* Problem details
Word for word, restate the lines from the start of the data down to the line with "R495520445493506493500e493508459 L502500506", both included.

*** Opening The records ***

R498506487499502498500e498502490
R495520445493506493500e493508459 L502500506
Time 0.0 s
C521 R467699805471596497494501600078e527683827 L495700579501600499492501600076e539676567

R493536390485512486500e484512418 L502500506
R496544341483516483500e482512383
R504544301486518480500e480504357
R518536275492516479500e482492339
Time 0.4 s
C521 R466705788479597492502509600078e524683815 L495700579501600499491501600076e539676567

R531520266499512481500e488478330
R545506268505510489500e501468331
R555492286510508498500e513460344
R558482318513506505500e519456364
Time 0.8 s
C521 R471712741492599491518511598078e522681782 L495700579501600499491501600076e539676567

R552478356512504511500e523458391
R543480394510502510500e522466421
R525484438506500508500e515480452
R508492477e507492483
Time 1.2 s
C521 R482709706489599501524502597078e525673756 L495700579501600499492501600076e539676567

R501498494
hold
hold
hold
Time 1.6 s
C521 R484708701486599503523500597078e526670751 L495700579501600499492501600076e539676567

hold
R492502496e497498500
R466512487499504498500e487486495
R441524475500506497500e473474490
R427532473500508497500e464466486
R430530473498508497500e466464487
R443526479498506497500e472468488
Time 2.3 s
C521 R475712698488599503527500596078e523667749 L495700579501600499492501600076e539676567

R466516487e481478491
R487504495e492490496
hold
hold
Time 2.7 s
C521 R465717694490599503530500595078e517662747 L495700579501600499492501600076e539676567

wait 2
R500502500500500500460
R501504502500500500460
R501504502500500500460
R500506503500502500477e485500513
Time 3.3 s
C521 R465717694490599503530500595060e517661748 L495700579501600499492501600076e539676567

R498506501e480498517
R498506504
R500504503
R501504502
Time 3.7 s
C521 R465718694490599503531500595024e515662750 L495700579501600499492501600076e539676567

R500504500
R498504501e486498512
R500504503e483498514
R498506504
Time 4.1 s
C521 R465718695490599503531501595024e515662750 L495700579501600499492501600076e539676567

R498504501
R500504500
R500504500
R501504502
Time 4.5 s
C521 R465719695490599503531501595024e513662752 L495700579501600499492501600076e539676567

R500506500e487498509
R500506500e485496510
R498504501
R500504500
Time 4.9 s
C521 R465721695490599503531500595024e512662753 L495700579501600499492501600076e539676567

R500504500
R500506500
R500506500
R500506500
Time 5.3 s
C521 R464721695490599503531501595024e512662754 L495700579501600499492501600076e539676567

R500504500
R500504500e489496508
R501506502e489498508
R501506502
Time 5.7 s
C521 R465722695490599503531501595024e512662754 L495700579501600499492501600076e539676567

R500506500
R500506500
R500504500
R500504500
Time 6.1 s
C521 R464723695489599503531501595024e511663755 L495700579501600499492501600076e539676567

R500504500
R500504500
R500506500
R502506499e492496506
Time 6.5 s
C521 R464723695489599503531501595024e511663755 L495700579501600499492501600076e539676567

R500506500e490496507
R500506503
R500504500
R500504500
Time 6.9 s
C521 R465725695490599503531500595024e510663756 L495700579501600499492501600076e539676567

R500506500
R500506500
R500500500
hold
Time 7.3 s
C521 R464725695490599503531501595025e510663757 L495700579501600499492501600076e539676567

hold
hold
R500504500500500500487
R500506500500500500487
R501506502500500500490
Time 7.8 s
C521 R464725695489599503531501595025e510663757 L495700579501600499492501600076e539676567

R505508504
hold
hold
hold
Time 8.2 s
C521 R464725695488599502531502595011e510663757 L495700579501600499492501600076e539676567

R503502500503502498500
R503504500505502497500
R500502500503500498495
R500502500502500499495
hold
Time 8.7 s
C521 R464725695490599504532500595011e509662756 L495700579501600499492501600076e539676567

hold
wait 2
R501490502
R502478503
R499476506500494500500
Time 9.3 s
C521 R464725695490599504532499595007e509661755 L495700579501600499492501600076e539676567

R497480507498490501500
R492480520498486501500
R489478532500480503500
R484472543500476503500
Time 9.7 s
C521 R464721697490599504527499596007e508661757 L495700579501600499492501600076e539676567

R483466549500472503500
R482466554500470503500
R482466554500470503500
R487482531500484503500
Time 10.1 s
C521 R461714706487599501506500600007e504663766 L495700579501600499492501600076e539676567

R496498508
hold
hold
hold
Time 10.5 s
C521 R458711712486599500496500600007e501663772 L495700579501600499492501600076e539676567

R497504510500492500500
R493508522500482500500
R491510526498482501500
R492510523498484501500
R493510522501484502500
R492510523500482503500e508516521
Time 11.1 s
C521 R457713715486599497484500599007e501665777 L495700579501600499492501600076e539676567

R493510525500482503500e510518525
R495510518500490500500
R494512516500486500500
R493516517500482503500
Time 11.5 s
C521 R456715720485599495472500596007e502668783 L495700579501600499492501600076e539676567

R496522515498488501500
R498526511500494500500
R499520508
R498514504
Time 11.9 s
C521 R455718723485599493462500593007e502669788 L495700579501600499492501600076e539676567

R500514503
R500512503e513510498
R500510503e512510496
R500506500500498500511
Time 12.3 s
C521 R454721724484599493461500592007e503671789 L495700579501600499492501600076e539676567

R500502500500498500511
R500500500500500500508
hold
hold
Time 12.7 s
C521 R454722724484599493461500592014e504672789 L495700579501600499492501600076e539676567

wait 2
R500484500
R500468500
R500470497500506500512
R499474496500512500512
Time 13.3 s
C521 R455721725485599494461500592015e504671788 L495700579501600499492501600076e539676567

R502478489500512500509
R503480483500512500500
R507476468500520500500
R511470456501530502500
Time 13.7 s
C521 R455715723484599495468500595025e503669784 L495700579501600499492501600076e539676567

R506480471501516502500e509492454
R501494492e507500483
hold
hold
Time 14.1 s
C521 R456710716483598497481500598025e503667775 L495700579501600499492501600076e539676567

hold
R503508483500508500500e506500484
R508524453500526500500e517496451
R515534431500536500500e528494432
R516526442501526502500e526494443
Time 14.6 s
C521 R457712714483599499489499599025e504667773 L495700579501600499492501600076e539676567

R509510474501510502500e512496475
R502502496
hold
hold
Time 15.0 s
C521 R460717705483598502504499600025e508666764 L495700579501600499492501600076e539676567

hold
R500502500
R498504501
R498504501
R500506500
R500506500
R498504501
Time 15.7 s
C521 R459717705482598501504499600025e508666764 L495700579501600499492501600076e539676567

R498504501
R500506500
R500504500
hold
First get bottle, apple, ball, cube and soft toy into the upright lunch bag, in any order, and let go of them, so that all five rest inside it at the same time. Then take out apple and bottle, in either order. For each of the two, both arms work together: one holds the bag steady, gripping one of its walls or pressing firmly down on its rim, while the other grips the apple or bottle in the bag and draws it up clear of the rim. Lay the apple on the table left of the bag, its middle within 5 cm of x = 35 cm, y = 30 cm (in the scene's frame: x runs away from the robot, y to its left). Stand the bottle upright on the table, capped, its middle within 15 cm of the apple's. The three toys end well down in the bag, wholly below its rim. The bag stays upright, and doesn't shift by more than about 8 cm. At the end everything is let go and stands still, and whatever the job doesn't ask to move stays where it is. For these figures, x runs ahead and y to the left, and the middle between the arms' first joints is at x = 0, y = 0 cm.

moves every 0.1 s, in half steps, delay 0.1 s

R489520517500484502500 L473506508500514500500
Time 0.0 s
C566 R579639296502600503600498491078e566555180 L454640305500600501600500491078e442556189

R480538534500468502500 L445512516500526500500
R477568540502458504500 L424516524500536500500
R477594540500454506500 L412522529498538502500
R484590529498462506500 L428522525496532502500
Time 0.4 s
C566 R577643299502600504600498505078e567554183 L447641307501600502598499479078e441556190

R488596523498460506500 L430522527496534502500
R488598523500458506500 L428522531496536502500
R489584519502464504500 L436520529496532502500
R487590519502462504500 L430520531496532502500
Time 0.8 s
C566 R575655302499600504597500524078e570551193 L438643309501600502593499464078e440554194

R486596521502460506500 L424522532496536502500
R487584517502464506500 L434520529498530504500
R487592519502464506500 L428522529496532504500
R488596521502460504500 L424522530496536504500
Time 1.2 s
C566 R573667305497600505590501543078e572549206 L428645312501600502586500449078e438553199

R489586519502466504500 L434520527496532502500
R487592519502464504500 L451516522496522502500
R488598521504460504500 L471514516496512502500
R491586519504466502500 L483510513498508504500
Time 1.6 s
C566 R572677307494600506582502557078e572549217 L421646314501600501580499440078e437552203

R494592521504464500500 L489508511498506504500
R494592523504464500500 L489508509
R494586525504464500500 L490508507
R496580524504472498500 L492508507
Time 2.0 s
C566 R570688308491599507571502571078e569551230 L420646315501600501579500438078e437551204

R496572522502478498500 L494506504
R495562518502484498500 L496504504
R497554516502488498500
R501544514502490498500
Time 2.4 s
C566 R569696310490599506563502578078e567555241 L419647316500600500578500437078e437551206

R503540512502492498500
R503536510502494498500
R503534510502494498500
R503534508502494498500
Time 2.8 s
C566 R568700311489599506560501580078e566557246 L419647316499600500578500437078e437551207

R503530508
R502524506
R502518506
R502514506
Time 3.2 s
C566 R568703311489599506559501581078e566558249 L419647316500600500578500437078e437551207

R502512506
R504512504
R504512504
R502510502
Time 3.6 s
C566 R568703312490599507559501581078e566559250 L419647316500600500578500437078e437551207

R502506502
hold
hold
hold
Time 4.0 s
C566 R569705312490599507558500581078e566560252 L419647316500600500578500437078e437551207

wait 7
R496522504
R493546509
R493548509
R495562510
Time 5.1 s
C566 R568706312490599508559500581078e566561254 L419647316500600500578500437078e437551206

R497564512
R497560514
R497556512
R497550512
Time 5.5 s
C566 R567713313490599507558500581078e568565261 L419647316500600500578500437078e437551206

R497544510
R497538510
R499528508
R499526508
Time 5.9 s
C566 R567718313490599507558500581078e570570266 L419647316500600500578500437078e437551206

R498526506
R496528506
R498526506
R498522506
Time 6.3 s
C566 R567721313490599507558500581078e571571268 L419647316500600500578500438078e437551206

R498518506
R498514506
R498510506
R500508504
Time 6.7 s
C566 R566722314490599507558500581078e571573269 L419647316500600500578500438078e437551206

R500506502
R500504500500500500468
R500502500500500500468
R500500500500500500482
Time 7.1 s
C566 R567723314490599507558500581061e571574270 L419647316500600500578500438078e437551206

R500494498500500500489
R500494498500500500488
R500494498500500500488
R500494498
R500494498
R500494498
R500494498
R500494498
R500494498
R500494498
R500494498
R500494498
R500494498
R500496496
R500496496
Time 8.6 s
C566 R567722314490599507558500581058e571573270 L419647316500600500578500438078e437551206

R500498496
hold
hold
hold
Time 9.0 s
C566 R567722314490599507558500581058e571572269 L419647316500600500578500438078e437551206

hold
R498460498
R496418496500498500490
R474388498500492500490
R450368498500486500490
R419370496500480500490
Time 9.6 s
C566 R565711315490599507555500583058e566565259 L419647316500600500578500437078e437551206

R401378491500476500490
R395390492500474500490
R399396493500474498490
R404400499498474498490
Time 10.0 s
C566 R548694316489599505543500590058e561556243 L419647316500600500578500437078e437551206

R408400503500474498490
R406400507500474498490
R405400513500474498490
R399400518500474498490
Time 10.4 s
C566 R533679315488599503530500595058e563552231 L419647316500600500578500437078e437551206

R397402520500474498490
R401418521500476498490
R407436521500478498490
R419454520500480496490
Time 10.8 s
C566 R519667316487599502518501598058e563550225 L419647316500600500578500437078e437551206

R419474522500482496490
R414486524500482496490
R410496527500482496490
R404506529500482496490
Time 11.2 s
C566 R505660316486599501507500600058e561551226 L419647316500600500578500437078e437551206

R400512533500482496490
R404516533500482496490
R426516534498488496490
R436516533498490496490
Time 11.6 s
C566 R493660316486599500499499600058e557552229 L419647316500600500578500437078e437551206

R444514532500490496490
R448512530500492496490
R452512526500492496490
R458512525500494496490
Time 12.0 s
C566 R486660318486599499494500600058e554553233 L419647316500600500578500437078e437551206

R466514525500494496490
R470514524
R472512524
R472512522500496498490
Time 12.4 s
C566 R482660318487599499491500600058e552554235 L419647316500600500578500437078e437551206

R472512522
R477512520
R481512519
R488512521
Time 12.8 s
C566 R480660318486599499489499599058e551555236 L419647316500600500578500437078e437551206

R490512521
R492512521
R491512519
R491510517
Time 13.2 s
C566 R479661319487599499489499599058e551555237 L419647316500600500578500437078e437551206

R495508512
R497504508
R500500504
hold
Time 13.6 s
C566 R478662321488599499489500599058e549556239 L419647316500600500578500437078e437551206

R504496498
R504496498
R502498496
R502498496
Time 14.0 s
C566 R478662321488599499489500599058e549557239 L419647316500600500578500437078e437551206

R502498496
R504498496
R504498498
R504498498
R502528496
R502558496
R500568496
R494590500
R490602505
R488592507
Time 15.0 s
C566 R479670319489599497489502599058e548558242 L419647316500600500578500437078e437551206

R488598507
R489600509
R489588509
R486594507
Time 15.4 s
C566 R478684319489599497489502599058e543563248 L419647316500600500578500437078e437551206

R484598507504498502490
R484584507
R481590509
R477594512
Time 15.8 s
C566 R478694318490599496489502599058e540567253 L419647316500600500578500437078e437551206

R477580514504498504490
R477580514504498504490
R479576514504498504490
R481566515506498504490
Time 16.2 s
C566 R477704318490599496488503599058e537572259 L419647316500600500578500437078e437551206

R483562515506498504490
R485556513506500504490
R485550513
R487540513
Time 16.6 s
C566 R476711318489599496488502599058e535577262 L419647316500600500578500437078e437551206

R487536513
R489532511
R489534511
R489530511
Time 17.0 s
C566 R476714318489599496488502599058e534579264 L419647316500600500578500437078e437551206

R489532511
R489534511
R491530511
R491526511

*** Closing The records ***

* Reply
R498506487499502498500e498502490
R495520445493506493500e493508459 L502500506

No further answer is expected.